Once that's done, we will go into patients probably in two or maybe three centers, all of them in Australia, looking for patients with hypertrophic scars and looking at them over a period of three months and comparing the scars at the end of three months with the baseline at the beginning to see whether we're seeing also, as well as the changes in structure that we saw in the previous study with SIG-302, also looking to see if we can get a change in the appearance and the physical properties of the scar as well.
Thank you. Another one on skin scarring was, are the trials for hypertrophic and keloid scars being conducted together or separately in Perth, and are you looking at other sites?
They're very much separate studies.
The one in hypertrophic scars with 9465 is a Syntara-sponsored study where we will be working directly with the CRO in a number of centers across Australia to conduct and recruit those patients. The keloid scarring one is very much under the management of the Fiona Wood Foundation and UWA and the work that they do together. That will be a study that is probably done in centers around Perth.
Thank you. One final one was, are you proposing to use AI tools to expedite trial analysis and results in skin scarring again?

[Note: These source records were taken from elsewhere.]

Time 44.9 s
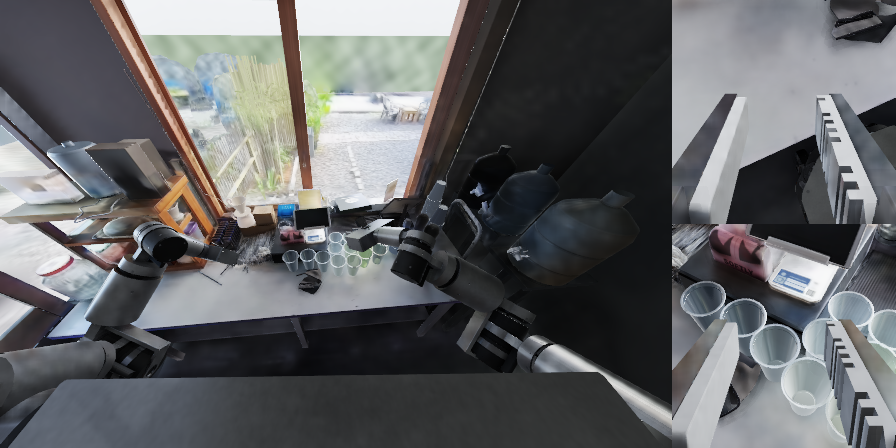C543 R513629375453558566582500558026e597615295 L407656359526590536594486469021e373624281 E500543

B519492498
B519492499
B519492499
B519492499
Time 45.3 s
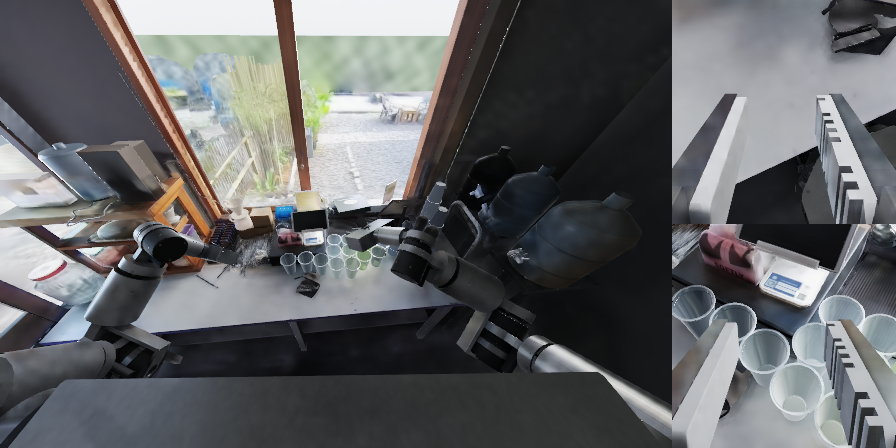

Not just in skin scarring, also in looking at the bone marrow fibrosis samples that we take within the myelofibrosis study as well, whether it is machine learning or AI. We are using the latest technology to analyze the cell makeup of tissue samples that we take both from the skin and from bone marrow.
Also, in the imaging that we take of the scars, we're using the latest technology we can to measure and look at three-dimensional images, for example, of the scars to check on volume as well as appearance, pigmentation, a number of different parameters. Yeah, we stay abreast of the latest techniques in this area and try to utilize them wherever appropriate to make sure that we have the best assessment of the clinical samples that we have from patients to make sure that we reach the clearest conclusions that we can w e're not missing anything.
Another question is, is there any particular reason for the slight delay in MDS trials?
These are independent investigator studies, so they're not something that we have direct control over at the start of. There were some small hiccups in the drug supply.
There was another company supplying drug to the Australian study. Those have been ironed out now. Both studies now are in the final stages before kicking off. Yeah, it's almost inevitable when these are the most important things for us. Clearly, some of the centers which are involved in these studies, they've got several other things going on at the same time. Their priorities change slightly. We believe both studies now are in the final stages before starting. There's a lot of enthusiasm in the multiple centers that are involved, both in Australia and Germany, to look at this drug. Yeah, both of them got a very high ranking within the hematology community of both countries to go ahead and progress. Once we've got some of the admin and bureaucracy out of the way, I think they'll both recruit well.
We look forward to seeing results of that in the first half next year.
Thanks, Gary. That's all the questions. I'll just throw it back to you to provide a closing comment.
Thanks. Thanks all for your time. Obviously, we're looking forward to this quarter that we're in now. It's only a matter of weeks, really, before we get a chance to review that next lot of data from the myelofibrosis study. It's going to be an exciting time. I look forward to talking to you again at that point when we've got that data out there again. Thanks very much.